As the newspaper Den stated on July 8, one day after Mr. Tkachenko's election, "He is to a great extent a compromise choice. He is not altogether a leftist, but also not a centrist, and he is not a leader - that is certain."

The election of Mr. Tkachenko gives his colleague in the Verkhovna Rada, former Chairman Moroz, a puppet to carry out the agenda he had planned, after Mr. Moroz's attempt to re-take the chairmanship for himself was blocked by Rukh and the National Democrats. The two factions approached the elections of the chairman with the view that anybody was better than Mr. Moroz.

Rukh and the National Democrats worked closely with President Leonid Kuchma, who some say made every effort to block the election of Mr. Moroz because that would have given the former chairman a soapbox, almost literally, from which he could have begun his presidential campaign.

Mr. Tkachenko, like Mr. Moroz before him, strongly opposes the private sale of land, distrusts the International Monetary Fund and believes that the powers of the Office of the President must be curtailed and those of the Verkhovna Rada expanded - a general blueprint for maintaining the status quo, which would leave Ukraine as it is today, neither Soviet nor inclined towards the West.
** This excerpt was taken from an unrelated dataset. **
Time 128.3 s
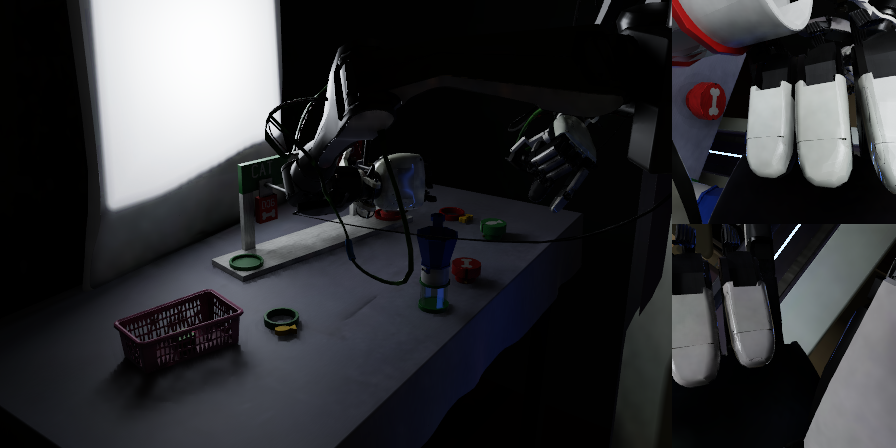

So, Ukraine - which needs fresh, dynamic blood and new approaches to its myriad economic and social problems - now has a Parliament chairman, generally agreed to be the third most important political post after the president and the prime minister, who was chosen after 20 rounds and some 90 other candidates failed. The new chairman is a not very eloquent man who has a history of controversial financial schemes and who, to a large extent, may simply execute the political wishes and agenda of a man who wanted to use the same post as a springboard to higher office.

And for this Ukraine's citizens waited two months?